Yes, you can write a immutability detector.
First of all, you will not just write a method that determines whether a class is immutable; instead, you will need to write an immutability detection class because it will need to maintain some state. The state of the detector will be the detected immutability of all the classes that he has studied so far. This is not only useful for performance, but it is actually necessary, because the class may contain a circular reference, which will make the simplified immutability detector fall into infinite recursion.
The immutability of a class has four possible meanings: Unknown , Mutable , Immutable and Calculating . You probably want to have a map that links each class you come across to a value of immutability. Of course, Unknown does not actually need to be implemented, since this will be the implied state of any class that is not yet on the map.
So, when you start to study the class, you map it to the Calculating value on the map, and when you finish, you replace Calculating with Immutable or Mutable .
For each class, you only need to check the field members, not the code. The idea of ββchecking bytecode is pretty wrong.
First of all, you should not check if the class is final; The finiteness of a class does not affect its immutability. Instead, a method that expects an immutable parameter must first invoke the immutability detector to assert the immutability of the class of the actual object that was passed. You can skip this test if the parameter type is the final class, so finality is good for performance, but, strictly speaking, is not needed. In addition, as you will see later, a field whose type is of an odd class will cause the declaration class to be considered mutable, but nevertheless the problem is the declaring class, and not the problem of the unconfigured immutable class of participants. It is absolutely wonderful to have a high hierarchy of immutable classes, in which all non-leaf nodes must, of course, be non-final.
You must not check if the field is private; excellent if the class has a public field, and the visibility of the field does not affect the immutability of the declaring class in any way, form or form. You only need to check if the field is final and its type is immutable.
When learning a class, what you want to do first is recursion to determine the immutability of its super class. If super is mutable, then the descendant can also be changed by definition.
Then you only need to check the declared fields of the class, and not all the fields.
If the field is not final, your class is modified.
If the field is final, but the field type is mutable, then your class is changed. (Arrays are by definition mutable.)
If the field is final and the field type is Calculating , then ignore it and move on to the next field. If all fields are immutable or Calculating , then your class is immutable.
If the field type is an interface, or an abstract class, or a non-finite class, then it should be considered mutable, since you have absolutely no control over what the actual implementation can do. This may seem like an insurmountable problem, because it means that the wrapper of the modifiable collection inside the UnmodifiableCollection will still fail in the immutability test, but in fact this is normal and can be handled with the following workaround.

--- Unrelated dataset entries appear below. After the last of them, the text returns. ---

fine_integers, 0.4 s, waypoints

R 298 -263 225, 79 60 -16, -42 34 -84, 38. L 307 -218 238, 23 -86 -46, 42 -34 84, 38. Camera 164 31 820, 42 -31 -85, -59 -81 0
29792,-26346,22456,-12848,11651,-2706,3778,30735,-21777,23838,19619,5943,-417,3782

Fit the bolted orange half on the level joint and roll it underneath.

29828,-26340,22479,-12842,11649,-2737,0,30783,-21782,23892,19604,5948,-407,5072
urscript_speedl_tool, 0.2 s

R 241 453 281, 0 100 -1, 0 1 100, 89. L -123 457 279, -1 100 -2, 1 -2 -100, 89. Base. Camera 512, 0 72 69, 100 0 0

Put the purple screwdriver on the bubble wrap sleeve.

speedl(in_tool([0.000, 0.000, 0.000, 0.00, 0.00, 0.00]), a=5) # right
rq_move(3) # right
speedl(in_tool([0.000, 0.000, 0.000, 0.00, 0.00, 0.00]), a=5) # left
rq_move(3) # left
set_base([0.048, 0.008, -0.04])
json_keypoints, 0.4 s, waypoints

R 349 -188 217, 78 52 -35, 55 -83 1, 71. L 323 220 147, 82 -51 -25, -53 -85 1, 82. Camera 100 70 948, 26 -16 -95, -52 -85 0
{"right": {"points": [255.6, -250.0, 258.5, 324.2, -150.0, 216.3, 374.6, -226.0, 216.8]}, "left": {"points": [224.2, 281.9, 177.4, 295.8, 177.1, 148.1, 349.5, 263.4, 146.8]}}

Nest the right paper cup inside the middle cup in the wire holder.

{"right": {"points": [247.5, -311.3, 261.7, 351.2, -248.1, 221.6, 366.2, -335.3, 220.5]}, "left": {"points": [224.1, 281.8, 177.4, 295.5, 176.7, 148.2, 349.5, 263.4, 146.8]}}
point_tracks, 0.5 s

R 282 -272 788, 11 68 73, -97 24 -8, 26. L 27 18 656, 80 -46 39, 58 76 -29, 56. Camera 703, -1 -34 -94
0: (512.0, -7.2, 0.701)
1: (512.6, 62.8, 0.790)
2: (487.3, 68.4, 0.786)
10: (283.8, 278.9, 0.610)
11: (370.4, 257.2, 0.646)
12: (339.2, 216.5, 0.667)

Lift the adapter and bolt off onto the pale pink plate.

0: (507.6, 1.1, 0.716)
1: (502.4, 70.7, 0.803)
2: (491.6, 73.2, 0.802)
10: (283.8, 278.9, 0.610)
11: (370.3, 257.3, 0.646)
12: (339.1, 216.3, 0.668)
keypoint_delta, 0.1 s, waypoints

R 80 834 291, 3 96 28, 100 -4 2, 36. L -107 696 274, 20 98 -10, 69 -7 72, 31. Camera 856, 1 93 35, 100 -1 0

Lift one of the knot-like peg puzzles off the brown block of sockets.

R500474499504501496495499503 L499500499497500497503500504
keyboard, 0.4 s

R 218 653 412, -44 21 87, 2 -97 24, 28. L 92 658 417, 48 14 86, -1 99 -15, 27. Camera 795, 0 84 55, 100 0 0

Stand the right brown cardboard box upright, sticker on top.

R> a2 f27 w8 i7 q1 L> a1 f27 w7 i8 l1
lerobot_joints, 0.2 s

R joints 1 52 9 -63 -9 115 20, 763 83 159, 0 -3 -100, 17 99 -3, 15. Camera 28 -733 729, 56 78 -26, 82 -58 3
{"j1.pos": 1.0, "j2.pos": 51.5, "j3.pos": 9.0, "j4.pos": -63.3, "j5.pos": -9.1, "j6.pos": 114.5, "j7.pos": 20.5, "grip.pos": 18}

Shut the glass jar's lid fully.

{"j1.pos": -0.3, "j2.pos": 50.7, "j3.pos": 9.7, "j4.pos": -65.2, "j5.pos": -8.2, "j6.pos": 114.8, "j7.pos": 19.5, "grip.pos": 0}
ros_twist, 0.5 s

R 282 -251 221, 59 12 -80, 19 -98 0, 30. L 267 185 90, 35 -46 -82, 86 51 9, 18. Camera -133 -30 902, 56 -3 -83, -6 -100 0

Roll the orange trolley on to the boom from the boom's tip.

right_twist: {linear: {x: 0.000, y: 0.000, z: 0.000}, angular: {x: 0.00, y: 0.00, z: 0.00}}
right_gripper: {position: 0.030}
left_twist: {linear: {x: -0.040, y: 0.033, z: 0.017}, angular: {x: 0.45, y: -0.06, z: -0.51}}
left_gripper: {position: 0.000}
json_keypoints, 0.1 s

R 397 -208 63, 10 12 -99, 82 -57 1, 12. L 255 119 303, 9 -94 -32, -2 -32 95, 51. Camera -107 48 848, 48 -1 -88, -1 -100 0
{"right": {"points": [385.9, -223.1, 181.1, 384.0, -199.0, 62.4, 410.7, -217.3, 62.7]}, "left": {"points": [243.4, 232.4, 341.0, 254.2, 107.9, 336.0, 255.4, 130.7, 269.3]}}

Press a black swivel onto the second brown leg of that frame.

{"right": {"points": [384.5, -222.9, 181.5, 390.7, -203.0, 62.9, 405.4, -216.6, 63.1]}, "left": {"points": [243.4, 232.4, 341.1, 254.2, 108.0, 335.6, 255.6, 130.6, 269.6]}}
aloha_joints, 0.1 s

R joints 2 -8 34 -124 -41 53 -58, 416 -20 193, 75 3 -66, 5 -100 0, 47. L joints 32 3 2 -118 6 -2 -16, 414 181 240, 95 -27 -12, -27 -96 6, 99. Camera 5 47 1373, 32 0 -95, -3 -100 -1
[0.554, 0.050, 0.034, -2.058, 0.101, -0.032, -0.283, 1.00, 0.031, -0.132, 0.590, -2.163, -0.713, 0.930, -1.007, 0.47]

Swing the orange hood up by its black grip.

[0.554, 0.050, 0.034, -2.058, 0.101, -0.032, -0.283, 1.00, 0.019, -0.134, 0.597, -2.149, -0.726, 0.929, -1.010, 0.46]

Some classes may contain non-final fields and still be effectively unchanged. An example of this is the String class. Other classes that fall into this category are classes that contain non-final elements exclusively for performance monitoring purposes (call counts, etc.), classes that implement popsicle immutability (look up), and classes that contain members that are Interfaces that are known to not cause any side effects. Also, if a class contains bona fide mutable fields, but promises do not take them into account when computing hashCode () and equals (), then the class is of course unsafe when it comes to multithreading, but it can still be considered immutable for the purpose of using it as a key on the map. Thus, all these cases can be handled in one of two ways:
Manually adding classes (and interfaces) to your immutability detector. If you know that a particular class is virtually immutable, even though the Immutable test fails for it, you can manually add an entry to your detector that binds it to Immutable . Thus, the detector will never try to check whether it is immutable, it will always just say "yes, it is."
Introducing the @ImmutabilityOverride annotation. Your immutability detective can check for the presence of this annotation on the field, and if present, he can consider the field as unchanged, despite the fact that the field may not be final or its type may be variable. The detector can also check for the presence of this annotation on the class, thereby treating the class as immutable, without even bothering to check its fields.
I hope this helps future generations.